Insulin signal transduction, initiated by binding of insulin to its receptor at the plasma membrane, activates the intrinsic receptor tyrosine kinase and leads to internalization of the activated ligand-receptor complex into endosomes. This study addresses the role played by the activated insulin receptor within hepatic endosomes and provides evidence for its central role in insulin-stimulated events in vivo. Rats were treated with chloroquine, an acidotrophic agent that has been shown previously to inhibit endosomal insulin degradation, and then with insulin. Livers were removed and fractionated by density gradient centrifugation to obtain endosomal and plasma membrane preparations. Chloroquine treatment increased the amount of receptor-bound insulin in endosomes at 2 min after insulin injection by 93% as determined by exclusion from G-50 columns and by 90% as determined by polyethylene glycol precipitation (p < 0.02).
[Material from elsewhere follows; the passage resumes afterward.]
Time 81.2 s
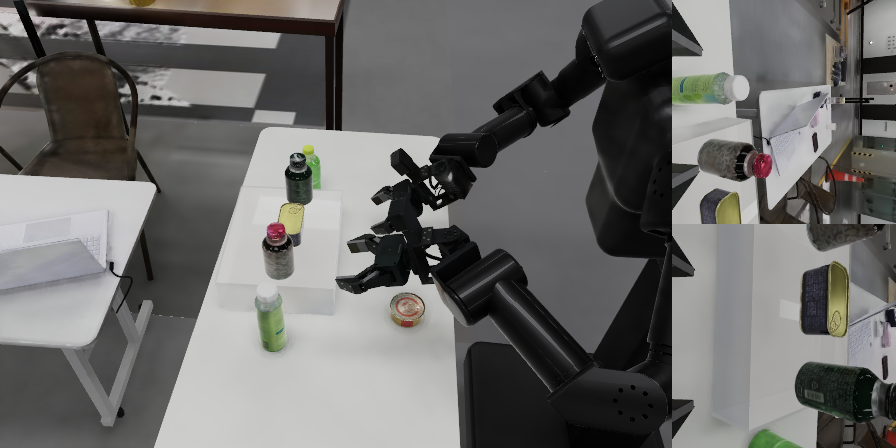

Chloroquine treatment also increased the insulin receptor content of endosomes after insulin injection (integrated over 0-45 min) by 31% when compared with controls (p < 0.05). Similarly, chloroquine increased both insulin receptor phosphotyrosine content and its exogenous tyrosine kinase activity after insulin injection (64%; p < 0.01 and 96% and p < 0. 001, respectively). In vivo chloroquine treatment was without any observable effect on insulin binding to plasma membrane insulin receptors, nor did it augment insulin-stimulated receptor autophosphorylation or kinase activity in the plasma membrane. Concomitant with its effects on endosomal insulin receptors, chloroquine treatment augmented insulin-stimulated incorporation of glucose into glycogen in diaphragm (p < 0.001). These observations are consistent with the hypothesis that chloroquine-dependent inhibition of endosomal insulin receptor dissociation and subsequent degradation prolongs the half-life of the active endosomal receptor and potentiates insulin signaling from this compartment.